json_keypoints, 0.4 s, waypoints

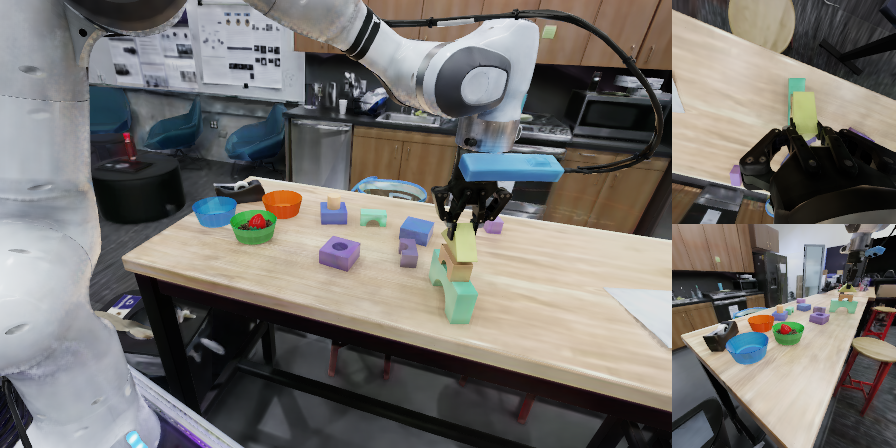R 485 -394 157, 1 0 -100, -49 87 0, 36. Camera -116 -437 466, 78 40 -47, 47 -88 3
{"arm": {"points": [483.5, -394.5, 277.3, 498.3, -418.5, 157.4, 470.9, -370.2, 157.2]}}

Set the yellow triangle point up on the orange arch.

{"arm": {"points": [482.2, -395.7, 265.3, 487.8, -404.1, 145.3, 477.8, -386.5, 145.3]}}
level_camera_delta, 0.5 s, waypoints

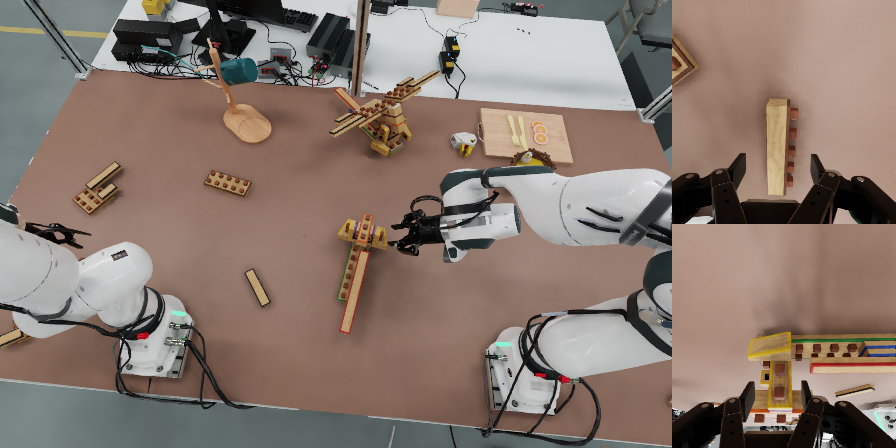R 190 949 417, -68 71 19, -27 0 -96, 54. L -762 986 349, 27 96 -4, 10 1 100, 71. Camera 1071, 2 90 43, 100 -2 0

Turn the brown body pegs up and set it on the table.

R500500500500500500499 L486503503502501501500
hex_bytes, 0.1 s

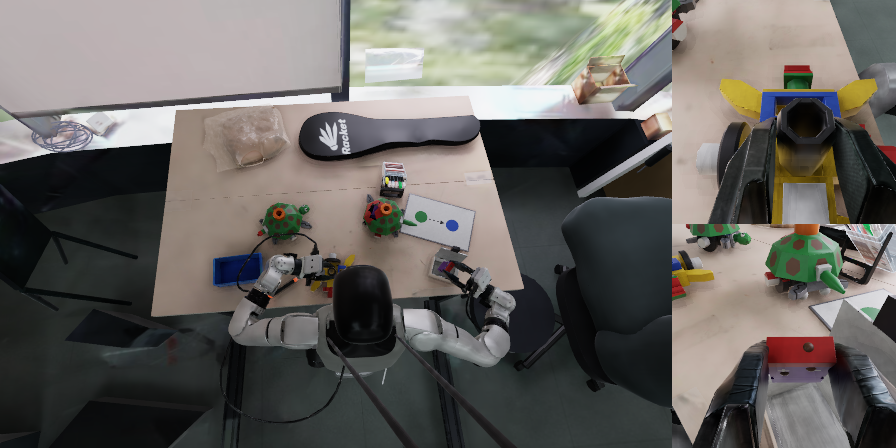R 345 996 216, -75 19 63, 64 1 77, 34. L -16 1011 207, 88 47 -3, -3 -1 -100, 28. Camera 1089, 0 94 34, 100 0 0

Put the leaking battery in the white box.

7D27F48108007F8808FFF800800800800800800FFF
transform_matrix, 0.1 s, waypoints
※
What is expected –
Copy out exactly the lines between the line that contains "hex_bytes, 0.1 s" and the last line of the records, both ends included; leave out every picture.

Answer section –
hex_bytes, 0.1 s

R 345 996 216, -75 19 63, 64 1 77, 34. L -16 1011 207, 88 47 -3, -3 -1 -100, 28. Camera 1089, 0 94 34, 100 0 0

Put the leaking battery in the white box.

7D27F48108007F8808FFF800800800800800800FFF
transform_matrix, 0.1 s, waypoints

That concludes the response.